The factorization method developed
by Tomasi and Kanade [1] is based on the principle that the measurement
matrix has rank 3 when the camera model has an orthographic projection.
Poelman and Kanade [2] have shown that this result is also applicable for
the scaled orthographic model and the paraperspective model.
In this project, we showed that both perspective approximation models recovered the camera depth up to a scale factor, and recovered the scene object closer to its true shape. However, the paraperspective is much more difficult to be used in that it is more dependent on good data. This explains the requeriment of using synthetic data in this project. If desired data is obtained, the paraperspective assumption should be more robust for image sequences in which the object translates significantly toward or away from the camera. For our real data experiments, the Factorization method itself performed satisfactorily. This once more proves that this method can effectively be used in many tasks that deal with shape and motion from image sequences.

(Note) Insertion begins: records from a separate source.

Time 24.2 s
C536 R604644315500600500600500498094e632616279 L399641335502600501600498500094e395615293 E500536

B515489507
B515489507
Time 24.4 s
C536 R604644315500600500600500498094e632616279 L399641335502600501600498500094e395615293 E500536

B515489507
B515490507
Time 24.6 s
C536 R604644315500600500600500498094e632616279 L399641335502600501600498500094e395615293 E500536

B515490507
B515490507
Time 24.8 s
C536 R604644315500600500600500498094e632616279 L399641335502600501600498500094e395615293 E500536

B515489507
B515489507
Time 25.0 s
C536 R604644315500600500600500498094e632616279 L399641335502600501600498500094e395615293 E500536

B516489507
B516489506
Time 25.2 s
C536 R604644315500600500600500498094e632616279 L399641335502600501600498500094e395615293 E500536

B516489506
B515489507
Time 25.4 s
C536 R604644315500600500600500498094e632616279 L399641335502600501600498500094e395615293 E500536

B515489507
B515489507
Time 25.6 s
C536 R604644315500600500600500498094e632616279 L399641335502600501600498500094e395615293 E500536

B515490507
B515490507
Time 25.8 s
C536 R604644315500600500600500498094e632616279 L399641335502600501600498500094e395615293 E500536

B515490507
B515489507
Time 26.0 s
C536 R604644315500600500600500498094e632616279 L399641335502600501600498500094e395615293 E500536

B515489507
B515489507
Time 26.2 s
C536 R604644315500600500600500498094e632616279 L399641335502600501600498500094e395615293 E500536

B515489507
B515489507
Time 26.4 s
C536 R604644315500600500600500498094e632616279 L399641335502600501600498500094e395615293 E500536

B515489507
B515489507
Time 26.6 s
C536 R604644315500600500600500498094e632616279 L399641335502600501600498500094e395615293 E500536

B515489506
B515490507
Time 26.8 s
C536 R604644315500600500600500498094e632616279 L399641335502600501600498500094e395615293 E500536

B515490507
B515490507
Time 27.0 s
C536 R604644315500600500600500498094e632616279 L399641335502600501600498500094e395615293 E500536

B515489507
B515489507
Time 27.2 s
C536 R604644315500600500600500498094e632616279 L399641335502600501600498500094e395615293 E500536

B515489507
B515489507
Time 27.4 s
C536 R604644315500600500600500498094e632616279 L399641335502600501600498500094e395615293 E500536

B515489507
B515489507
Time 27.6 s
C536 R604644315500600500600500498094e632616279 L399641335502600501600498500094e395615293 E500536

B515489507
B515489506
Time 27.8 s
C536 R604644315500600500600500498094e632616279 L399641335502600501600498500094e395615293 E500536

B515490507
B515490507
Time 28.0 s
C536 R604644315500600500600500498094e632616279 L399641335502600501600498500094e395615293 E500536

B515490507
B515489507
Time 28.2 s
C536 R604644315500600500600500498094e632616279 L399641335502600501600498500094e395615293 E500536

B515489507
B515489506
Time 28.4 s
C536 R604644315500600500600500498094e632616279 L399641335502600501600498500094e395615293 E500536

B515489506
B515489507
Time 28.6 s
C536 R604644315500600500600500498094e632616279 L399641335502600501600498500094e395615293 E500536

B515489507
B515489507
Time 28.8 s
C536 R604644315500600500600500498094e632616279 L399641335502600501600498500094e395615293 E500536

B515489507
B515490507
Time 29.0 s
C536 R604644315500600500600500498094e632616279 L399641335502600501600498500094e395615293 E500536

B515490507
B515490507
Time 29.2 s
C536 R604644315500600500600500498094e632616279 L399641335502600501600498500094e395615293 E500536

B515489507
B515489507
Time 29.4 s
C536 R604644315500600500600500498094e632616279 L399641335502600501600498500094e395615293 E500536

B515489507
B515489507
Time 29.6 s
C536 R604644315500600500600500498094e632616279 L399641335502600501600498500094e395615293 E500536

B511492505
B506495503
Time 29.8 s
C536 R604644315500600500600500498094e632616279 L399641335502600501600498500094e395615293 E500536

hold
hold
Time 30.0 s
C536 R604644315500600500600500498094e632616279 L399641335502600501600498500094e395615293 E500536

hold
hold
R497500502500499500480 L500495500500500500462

In this attempt to implement the procedure
of occlusion, we recovered around 97-98% of the whole matrix of features
and frames (W) when we had 250 points and 160 frames. This implementation
still left unknown the rest (around 2%). Better results are obtained when
we have a reasonable number of frames and points. Also, a heuristic is
needed in order to choose the points that satisfy the reconstruction condition
and that are related to a missing point. The problem of the singularity
of the rotation (R) and shape (S) matrices still has to be handled more
accurately. Further research is needed in this area in order to be less
dependent of the condition that the matrices R and S (and their intermediates)
impose in the process of reconstruction.